We talk a lot about litigation in law school, but transactional work is actually a huge part of what law firms do — that includes mergers and acquisitions, and financing assets like pipelines. Throughout the whole development of a fossil fuel project the law firm is there. So for example, we did a whole case study on the Dakota Access Pipeline. There were several firms involved in lobbying, transactional work, and litigation for this project. There’s a firm Allen and Overy, and we found that they did the most transactional work for the fossil fuel industry from 2015-2019: in just those 5 years, they were the legal advisor on $150 billion worth of fossil fuel transactions. And that’s just one firm. When you take all the Vault 100 firms together, these firms did over 1.3 trillion dollars worth of transactional work over 5 years.

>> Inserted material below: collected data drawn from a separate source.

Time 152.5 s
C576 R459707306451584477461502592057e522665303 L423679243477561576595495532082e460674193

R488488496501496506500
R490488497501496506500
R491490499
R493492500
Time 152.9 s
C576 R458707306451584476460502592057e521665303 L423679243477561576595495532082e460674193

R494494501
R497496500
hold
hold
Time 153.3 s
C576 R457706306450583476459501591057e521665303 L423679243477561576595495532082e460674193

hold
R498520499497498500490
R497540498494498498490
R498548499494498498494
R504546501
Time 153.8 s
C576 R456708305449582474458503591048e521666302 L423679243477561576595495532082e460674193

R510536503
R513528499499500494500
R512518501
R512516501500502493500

It blew my mind, so I can only imagine for people who aren’t as keyed into the environmental world what it’s like to see this.
Have you seen any reaction from the law firms being called out in the report?

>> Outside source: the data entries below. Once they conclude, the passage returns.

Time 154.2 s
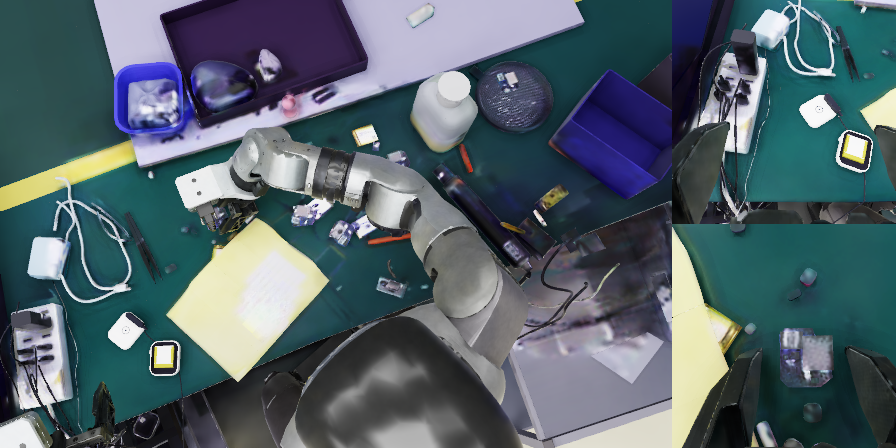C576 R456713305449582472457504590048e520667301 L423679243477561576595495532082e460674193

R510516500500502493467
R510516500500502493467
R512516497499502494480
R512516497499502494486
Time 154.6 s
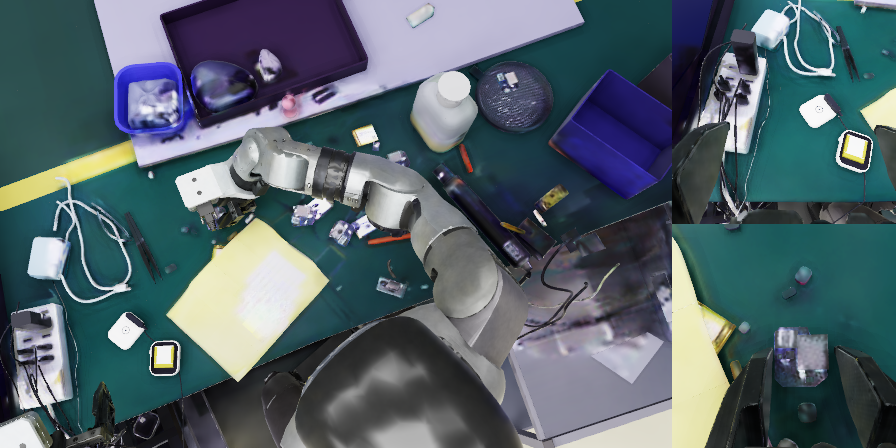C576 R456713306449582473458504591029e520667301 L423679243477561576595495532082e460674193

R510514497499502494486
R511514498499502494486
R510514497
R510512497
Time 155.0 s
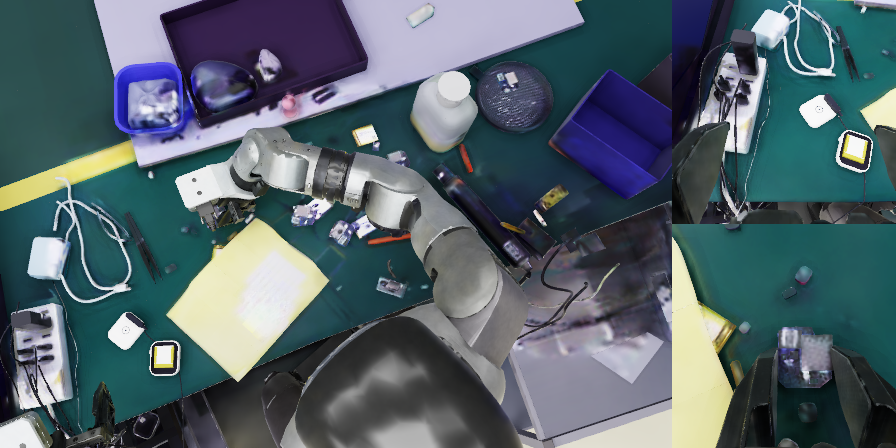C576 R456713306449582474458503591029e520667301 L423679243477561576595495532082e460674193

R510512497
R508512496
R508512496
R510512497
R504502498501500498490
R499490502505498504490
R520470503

In a lot of news coverage they’ve kind of declined to comment, which is not surprising. During the Paul, Weiss protests, the comment that we got is “oh, we represent our clients vigorously, and we are committed to upholding the rule of law.” But that doesn’t address the fact that they choose their clients. Part of what we’re aiming to do is to increase pressure on firms to address this. One firm, Baker & McKenzie [who received an F on LSCA’s scorecard], responded with a quote in Bloomberg about how they’re reducing their own emissions… which, to be honest, completely misses the point.

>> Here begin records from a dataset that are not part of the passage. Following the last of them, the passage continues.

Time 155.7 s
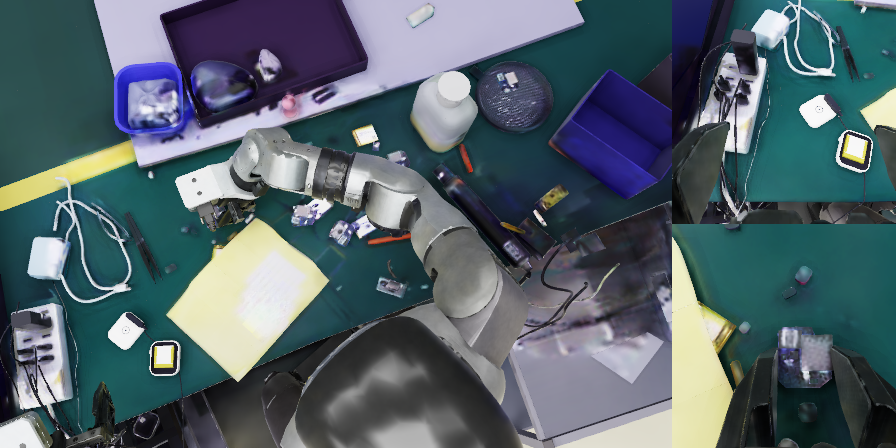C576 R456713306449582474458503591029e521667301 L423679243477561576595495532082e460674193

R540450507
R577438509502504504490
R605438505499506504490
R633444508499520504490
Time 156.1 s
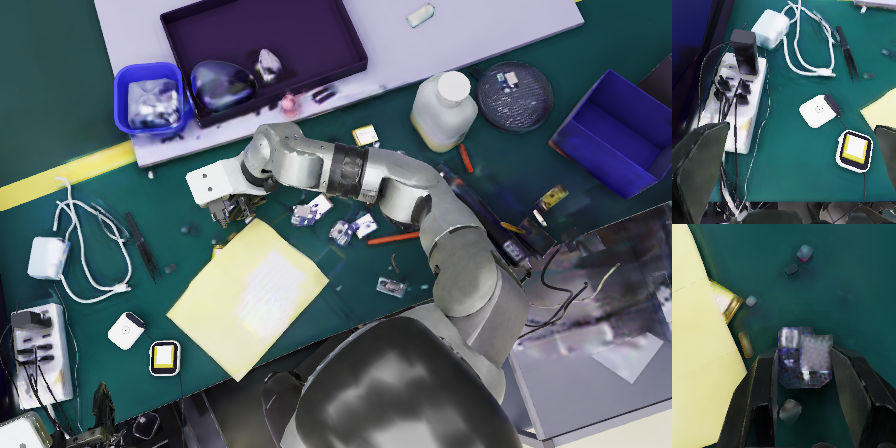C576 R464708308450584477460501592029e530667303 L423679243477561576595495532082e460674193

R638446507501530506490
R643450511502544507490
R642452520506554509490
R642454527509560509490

What about from law students?
The #DropExxon protests really tapped into how many law students want to have their careers align with a livable future for our planet. We’ve had a very positive outpouring from law students. I’ve had multiple people reach out and say “I’m interested in maybe spending some time at a law firm but I’m really concerned about climate change, and I don’t want to work for a firm that’s doing the most to support fossil fuel transactions or the like.” The Law Firm Climate Change Scorecard is a long overdue resource and insight into the role of law firms in the climate crisis that they needed. We’ve had a lot of positive feedback from practicing lawyers as well.
How does this compare to the trajectory of representation of the tobacco industry when the public and local governments started holding them accountable?
What we’re doing is very much part of a long line of activism by the legal industry and law students to expose the role of law firms in getting these industries off the hook. For example, during Apartheid — there were boycotts of law firms that were continuing to support South Africa and various industries there despite global efforts to hold them accountable. And as we saw with tobacco, law firms were fighting tooth and nail to ensure that tobacco companies evaded accountability. It’s very similar to what’s happening with climate change. Numerous states and localities are seeing the real life impacts of climate change and having to front the bill, and these law firms are supporting the fossil fuel industry against the public.
There’s been a lot of momentum in the world of climate accountability lately. How would you characterize this moment?
This is a critical juncture.
We’re trying with Law Students for Climate Accountability to draw upon other excellent work that’s been done before us — looking at the role of banks in the climate crisis, looking at the role of institutions and tying into divestment. We see ourselves as another key piece in a movement, and the idea is that once there’s enough pressure, we’ll hit a critical point where we start to see a dramatic shift away from fossil fuels. We’re the next generation of lawyers. What kind of legal industry do we want to see and what kind of planet do we want to inhabit?